Chosewood v. Jones
This text of 92 S.E. 646 (Chosewood v. Jones) is published on Counsel Stack Legal Research, covering Supreme Court of Georgia primary law. Counsel Stack provides free access to over 12 million legal documents including statutes, case law, regulations, and constitutions.
Opinion
A suit by a grantor against a grantee, to cancel a deed conveying land, on the ground of fraud practiced by the grantee inducing execution of the deed, and to recover possession of the land and inesne profits, is not a suit respecting title to land, within the meaning of the constitution, which is required to be brought in the county where the land lies, but is a suit for equitable relief, and should be brought in the county of the residence of the defendant. Smith v.

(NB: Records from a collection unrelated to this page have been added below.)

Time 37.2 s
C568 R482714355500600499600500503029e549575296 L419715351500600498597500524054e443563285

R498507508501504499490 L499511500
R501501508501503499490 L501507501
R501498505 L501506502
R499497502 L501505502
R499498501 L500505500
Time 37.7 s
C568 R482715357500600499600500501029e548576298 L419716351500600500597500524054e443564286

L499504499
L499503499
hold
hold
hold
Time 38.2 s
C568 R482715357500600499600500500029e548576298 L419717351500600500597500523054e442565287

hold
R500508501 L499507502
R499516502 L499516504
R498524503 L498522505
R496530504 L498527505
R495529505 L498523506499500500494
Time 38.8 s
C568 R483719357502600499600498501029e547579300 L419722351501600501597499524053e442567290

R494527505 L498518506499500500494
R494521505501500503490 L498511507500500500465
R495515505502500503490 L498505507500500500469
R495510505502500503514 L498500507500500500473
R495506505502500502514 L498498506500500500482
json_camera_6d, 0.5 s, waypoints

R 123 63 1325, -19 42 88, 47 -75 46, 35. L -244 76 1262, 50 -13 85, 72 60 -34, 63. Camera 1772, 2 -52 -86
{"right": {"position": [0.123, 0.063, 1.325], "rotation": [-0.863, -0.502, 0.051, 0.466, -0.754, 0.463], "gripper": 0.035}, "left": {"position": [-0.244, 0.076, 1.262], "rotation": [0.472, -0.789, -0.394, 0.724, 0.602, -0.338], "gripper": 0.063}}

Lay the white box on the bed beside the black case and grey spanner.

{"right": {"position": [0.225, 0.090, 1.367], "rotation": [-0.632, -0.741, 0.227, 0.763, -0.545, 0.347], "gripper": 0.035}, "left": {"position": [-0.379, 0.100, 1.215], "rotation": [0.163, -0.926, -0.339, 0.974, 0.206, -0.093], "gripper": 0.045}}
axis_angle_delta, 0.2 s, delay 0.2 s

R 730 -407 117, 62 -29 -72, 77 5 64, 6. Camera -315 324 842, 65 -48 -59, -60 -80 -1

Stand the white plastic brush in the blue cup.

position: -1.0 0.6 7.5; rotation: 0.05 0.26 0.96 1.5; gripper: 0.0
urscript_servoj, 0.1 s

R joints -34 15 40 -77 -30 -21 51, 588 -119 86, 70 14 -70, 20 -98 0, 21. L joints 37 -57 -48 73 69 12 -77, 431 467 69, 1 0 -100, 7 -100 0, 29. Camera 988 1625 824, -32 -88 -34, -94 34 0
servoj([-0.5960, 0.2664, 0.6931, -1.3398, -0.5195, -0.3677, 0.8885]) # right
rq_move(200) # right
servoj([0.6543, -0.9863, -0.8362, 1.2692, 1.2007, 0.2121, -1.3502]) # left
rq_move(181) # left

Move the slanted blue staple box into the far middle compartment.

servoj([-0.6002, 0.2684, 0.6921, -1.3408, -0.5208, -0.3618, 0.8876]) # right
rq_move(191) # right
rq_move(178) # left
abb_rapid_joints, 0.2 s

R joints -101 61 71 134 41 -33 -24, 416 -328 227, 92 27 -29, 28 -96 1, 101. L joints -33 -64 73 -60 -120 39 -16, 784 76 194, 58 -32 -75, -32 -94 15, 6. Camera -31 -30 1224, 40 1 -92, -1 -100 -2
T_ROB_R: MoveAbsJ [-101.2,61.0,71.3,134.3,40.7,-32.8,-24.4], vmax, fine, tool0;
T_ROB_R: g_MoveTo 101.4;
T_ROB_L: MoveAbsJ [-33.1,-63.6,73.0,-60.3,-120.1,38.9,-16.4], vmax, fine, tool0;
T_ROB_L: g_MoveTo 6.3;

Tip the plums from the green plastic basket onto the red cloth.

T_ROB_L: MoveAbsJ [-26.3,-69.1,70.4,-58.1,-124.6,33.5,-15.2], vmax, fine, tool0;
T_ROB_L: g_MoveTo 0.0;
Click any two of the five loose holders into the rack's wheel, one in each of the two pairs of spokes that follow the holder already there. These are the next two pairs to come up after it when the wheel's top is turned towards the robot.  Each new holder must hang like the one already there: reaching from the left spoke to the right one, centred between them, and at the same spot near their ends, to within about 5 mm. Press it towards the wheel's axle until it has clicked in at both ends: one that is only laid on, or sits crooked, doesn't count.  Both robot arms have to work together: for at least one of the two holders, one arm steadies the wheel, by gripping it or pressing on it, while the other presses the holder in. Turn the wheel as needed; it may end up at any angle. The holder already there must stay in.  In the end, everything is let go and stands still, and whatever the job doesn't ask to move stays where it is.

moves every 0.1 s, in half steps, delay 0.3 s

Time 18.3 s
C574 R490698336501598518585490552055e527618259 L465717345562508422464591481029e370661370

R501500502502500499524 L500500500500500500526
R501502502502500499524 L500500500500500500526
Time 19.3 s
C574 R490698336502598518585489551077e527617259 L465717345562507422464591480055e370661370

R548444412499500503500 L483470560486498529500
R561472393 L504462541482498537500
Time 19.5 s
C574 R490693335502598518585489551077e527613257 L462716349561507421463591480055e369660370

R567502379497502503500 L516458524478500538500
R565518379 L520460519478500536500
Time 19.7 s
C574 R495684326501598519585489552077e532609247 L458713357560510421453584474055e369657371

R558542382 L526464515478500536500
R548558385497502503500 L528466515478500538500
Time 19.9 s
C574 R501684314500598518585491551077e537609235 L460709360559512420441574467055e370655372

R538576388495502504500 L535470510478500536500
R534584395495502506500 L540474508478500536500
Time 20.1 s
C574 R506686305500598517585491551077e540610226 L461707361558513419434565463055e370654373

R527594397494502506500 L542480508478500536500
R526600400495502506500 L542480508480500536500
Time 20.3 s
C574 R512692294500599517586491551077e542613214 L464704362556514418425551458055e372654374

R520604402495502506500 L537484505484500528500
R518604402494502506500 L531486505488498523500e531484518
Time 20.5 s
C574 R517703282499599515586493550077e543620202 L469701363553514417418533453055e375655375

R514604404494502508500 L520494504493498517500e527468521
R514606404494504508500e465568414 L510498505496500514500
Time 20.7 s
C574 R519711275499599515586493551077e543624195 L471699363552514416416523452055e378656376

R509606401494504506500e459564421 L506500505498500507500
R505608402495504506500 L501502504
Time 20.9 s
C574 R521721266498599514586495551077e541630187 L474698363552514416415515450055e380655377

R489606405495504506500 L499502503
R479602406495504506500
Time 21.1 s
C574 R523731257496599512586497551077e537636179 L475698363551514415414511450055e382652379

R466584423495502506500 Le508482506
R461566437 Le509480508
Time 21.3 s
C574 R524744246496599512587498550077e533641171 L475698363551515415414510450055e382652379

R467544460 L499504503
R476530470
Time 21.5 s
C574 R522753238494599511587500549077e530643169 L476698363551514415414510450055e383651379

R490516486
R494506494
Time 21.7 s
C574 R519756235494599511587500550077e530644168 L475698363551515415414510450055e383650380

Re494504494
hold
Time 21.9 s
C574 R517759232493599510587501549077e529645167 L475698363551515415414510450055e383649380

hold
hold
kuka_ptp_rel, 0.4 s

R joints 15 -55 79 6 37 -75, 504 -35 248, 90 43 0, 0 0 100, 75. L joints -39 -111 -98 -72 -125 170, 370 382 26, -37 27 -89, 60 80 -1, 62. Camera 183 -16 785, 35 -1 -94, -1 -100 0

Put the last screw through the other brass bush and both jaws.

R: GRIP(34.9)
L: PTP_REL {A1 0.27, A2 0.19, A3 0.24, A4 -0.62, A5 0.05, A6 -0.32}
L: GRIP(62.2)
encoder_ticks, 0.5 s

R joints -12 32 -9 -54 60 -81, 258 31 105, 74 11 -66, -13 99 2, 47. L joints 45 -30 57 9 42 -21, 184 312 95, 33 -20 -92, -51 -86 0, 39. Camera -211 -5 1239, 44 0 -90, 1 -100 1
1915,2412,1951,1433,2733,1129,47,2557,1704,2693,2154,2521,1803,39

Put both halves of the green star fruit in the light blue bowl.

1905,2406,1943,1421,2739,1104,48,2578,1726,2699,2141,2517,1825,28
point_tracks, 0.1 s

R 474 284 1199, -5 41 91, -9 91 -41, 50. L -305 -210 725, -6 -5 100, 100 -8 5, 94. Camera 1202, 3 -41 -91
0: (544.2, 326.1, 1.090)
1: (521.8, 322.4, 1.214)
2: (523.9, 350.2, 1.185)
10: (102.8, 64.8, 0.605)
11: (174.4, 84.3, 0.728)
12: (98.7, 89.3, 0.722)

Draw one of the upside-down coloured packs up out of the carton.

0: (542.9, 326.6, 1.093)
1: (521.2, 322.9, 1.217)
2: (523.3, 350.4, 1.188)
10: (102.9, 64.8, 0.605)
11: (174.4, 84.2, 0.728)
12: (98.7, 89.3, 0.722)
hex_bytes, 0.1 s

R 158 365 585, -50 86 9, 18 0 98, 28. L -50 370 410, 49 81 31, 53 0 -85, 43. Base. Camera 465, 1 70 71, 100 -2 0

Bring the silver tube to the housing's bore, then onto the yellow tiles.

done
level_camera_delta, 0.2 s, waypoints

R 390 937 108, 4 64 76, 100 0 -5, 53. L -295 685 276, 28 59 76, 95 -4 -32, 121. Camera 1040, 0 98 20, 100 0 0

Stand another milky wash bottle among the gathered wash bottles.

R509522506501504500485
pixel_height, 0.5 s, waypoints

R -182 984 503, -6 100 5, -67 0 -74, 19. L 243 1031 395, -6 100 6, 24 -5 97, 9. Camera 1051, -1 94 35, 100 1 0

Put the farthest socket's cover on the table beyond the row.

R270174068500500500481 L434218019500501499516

Bryan, 34 Ga. 53; Clayton v. Stetson, 101 Ga. 634 (28 S. E. 983) ; Martin v. Gaissert, 134 Ga. 34 (67 S. E. 536); Vizard v. Moody, 115 Ga. 491 (41 S. E. 997) ; Frazier v. Broyles, 145 Ga. 642 (89 S. E. 743).
A suit having been instituted in the county where the land lay, and the petition alleging that the defendant resided in a different county, it was erroneous to overrule a demurrer which raised the question of jurisdiction. Judgment reversed.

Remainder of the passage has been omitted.